Kinder Morgan is excited about what the future holds.
Richard Kinder, co-founder and executive chairman of Kinder Morgan (KMI 0.52%), knows more about the natural gas midstream space than anyone. He helped build the company into a national leader in natural gas infrastructure. Kinder Morgan operates 60,000 miles of gas pipelines (transporting 40% of the nation’s gas production) and has an interest in 702 billion cubic feet of operating gas storage capacity (15% of the nation’s total). He has played a role in the development of many of these assets over the years to support growing gas demand.
That demand is higher than ever, according to his comments on a recent third-quarter earnings conference call. This view is driven by confidence that the pipeline company should experience meaningful growth for years to come.
plenty of opportunities
Richard Kinder opened Kinder Morgan’s third quarter conference call with his usual outlook for the natural gas market. He reminded the audience, “I have been speaking for the past several quarters about our view of future demand for natural gas, with strong growth from LNG exports, exports to Mexico, and electricity generation.” These catalysts could increase natural gas demand by an additional 20 billion cubic feet per day (Bcf/d) by 2030 (from last year’s level of 108 Bcf/d).
In addition, new catalysts are emerging. Kinder noted that the sector is “benefiting from the tremendous need for AI and data centers.” Data centers require an incredible amount of power, and running AI applications requires even more. As a result, electricity usage in the country is rapidly increasing, and there is a strong expectation that it will increase at an annual rate of 2% to 4% until 2030. Kinder Morgan estimates that this could result in an additional 3 to 6 Bcf per day of additional gas demand, potentially leading to an upside in electricity usage. 10+Bcf/day.
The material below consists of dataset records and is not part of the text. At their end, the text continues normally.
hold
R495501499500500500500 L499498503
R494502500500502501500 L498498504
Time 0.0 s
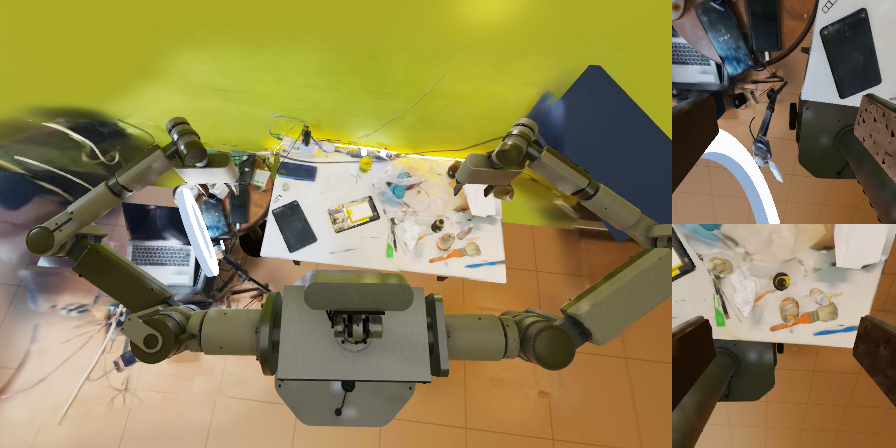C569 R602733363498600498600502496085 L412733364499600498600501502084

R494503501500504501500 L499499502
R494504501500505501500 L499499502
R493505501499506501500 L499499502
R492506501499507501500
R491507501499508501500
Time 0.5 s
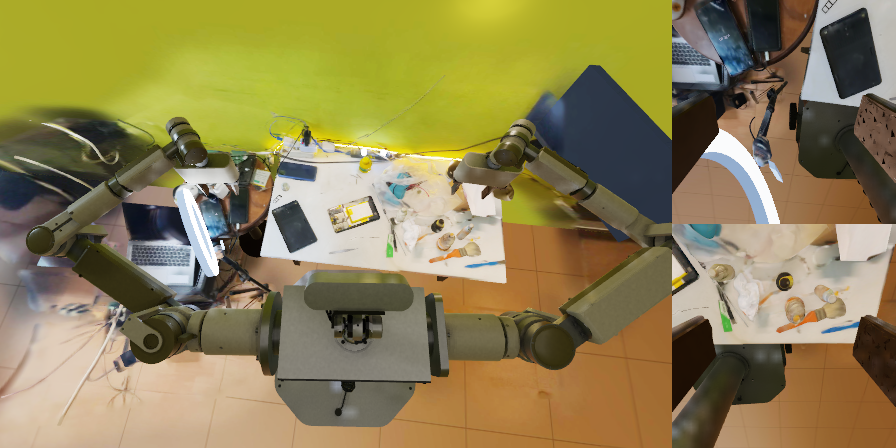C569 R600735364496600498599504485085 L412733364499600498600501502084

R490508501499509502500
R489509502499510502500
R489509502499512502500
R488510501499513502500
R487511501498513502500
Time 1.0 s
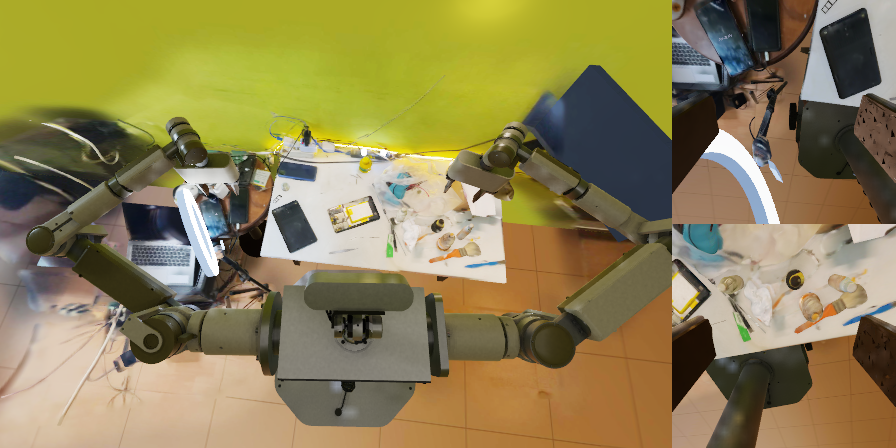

The company believes that these catalysts will have a material and positive impact on its growth. Kinder commented, “In fact, in my decades of experience in the midstream sector, I have never seen a macro environment so rich in opportunities to build out natural gas infrastructure in stages.” . He expects the company to become a major player in the infrastructure development needed to support growing gas demand. “As these projects come online, the company should be able to grow EPS, EBITDA and DCF (distributable cash flow) on a consistent and sustainable basis for many years to come,” he said. .
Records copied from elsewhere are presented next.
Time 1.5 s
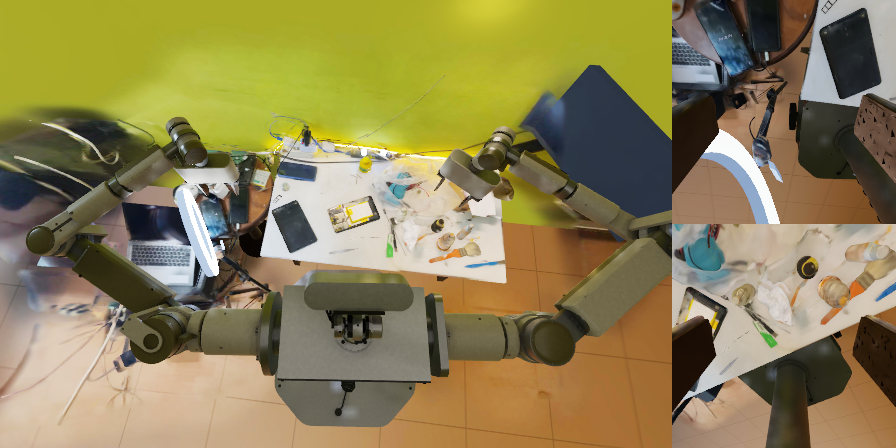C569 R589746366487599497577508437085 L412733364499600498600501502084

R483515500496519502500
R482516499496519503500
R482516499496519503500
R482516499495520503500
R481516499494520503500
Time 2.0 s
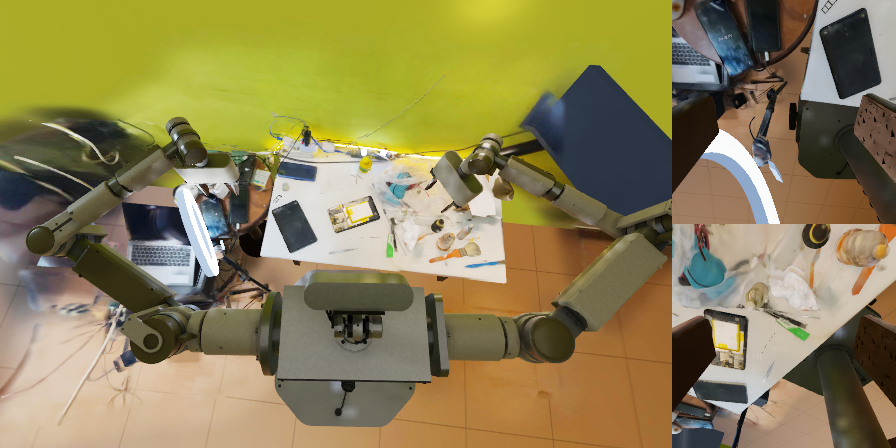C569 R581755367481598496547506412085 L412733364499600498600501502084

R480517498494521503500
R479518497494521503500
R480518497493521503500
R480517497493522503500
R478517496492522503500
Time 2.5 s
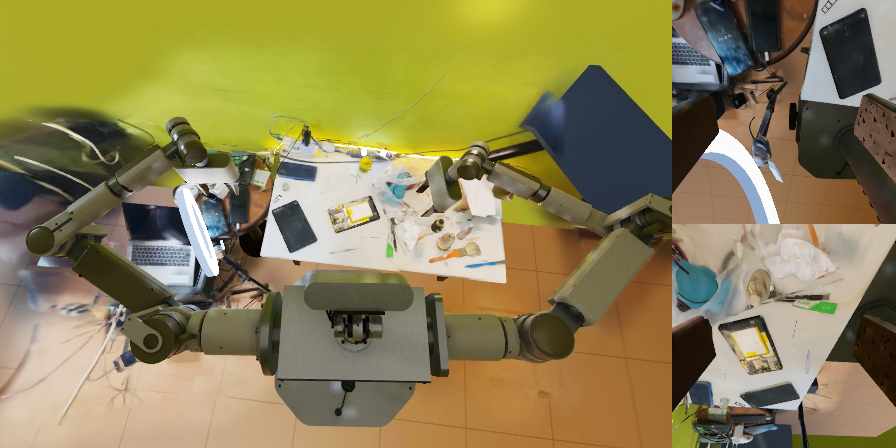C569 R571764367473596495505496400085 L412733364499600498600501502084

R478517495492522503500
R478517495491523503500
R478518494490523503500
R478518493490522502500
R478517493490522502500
A growing list of ongoing projects
Kinder Morgan has already begun to take advantage of the growing need for gas infrastructure expansion. Kinder discussed several projects he recently approved. “In July, we announced the approximately $3 billion Southern System Expansion 4 project, which is backed by long-term contracts with shippers and will increase our Southern Natural Gas Southern Line capacity by one day,” he said. “It is designed to help accommodate growth by approximately 1.2 Bcf per year.” Power generation and residential commercial demand in the Southeastern US market. ” The company will finance $1.7 billion of the project cost. The expansion is expected to begin commercial service in the second half of 2028.
Meanwhile, “Today, we are announcing the expansion of our GCX system in Texas, which will enable our customers with long-term throughput agreements to move significant additional gas from the Permian Basin.” he said. The company will finance $161 million of the $455 million project, which is expected to be operational by mid-2026.
The company “plans to announce additional significant projects in the coming months that will allow us to grow and expand our network to better meet the needs of our customers and benefit our bottom line,” the co-founders said by phone. stated at the meeting. .
CEO Kim Dang spoke about several opportunities during the conference call. “Current discussions around power opportunities are well above the 5 Bcf per day we stated in the second quarter. Our internal numbers on overall natural gas market growth are That’s roughly 25 Bcf.” She then considered the myriad factors driving this demand. On the electricity side, population and business migration to the southern half of the country is increasing energy demand in an already tight market.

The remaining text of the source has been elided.